影片中另一个被凝视的女性人物是日本聋哑女孩千惠子。作为弱势群体、残疾的负面人物,她渴望沟通,却无计可施,只能尝试用展示身体的方式获得自救,但屡屡失败。在这里,千惠子的裸露不仅使她成为了凝视的客体,展现了其女性形象价值的性属性(动物属性),也突出了男性形象价值的精神价值(人的价值),因为男性凝视者医生和警察都成为了千惠子最后的救赎者。

(二)负面女性“他者”。美国女权主义批评从兴起开始,大致经历了三个阶段:妇女形象批评、妇女中心批评和身份批评。妇女形象批评指的是男性作家对女性人物的塑造或者对女性作品的批评。传统的女性形象在男性作家笔下趋向于兩极化,要么是美丽、善良、纯洁、天真的完美天使形象,要么是歹毒、丑陋、残疾、淫荡的负面恶魔形象。戴锦华认为,好莱坞电影中的女性人物千千万万种,但这两种定型化形象在好莱坞电影中不仅始终存在,而且还成为了其他女性人物的变奏基调,其典型代表就是奥黛丽.赫本和玛丽莲·梦露。

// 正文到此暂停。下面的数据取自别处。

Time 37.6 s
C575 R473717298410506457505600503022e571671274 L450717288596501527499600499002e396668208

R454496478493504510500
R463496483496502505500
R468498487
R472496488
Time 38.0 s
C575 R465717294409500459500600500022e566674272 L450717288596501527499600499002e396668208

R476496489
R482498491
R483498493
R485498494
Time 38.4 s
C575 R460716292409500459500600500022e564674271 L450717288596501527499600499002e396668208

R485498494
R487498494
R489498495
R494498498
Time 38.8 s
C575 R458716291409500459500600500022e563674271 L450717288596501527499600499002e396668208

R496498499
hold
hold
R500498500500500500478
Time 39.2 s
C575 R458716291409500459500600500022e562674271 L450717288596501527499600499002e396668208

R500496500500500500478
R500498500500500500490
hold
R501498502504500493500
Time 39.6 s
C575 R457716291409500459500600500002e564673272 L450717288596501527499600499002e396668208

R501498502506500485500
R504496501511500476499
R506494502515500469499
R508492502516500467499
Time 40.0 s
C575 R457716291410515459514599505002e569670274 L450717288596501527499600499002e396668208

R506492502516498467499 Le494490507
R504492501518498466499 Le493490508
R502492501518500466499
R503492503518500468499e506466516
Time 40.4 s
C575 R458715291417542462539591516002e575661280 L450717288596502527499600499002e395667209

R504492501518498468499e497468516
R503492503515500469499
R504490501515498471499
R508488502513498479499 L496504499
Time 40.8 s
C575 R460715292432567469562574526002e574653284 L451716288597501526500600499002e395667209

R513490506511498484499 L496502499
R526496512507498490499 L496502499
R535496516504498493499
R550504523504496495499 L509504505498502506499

在《通天塔》中,摩洛哥女孩祖拉、日本聋哑姑娘千惠子不仅是被凝视的对象,也是负面女性人物,因为祖拉的“淫荡”和千惠子的残疾。除此之外,美国白人女性苏珊也属于此类负面女性“他者”。尽管苏珊在影片中不是歹毒、丑陋、残疾、淫荡的,在夫妻关系中也一直占据着话语主导权,但她却向观众展示了其否定者和受害者的双重形象。作为否定者,苏珊的话语中充斥着大量的否定词。例如在她和丈夫点餐的那一幕,短短三分钟的镜头里,她的话语中出现了三次否定词“不”,两次疑问句“我们为什么来这?为什么在这?”和一次命令句“扔掉冰块”。这些都展示了她挑剔、强势的一面,表明她并不是传统意义上的贤妻“天使”形象,而是负面恶妇形象^

作为负面女性“他者”,苏珊不仅被丑化,也被弱化,承担着故事中受害者的角色。在受伤流血生命垂危之时,苏珊显得弱小无助,完全丧失了她强势的一面。更具有讽刺意义的是,拯救她的正是她此前不信任的当地医生和导游,以及被她苛责的丈夫。至此,她的主导地位被无情解构,女性再次在影片中被塑造成了“他者”,而男性则再一次充当了救世主的角色。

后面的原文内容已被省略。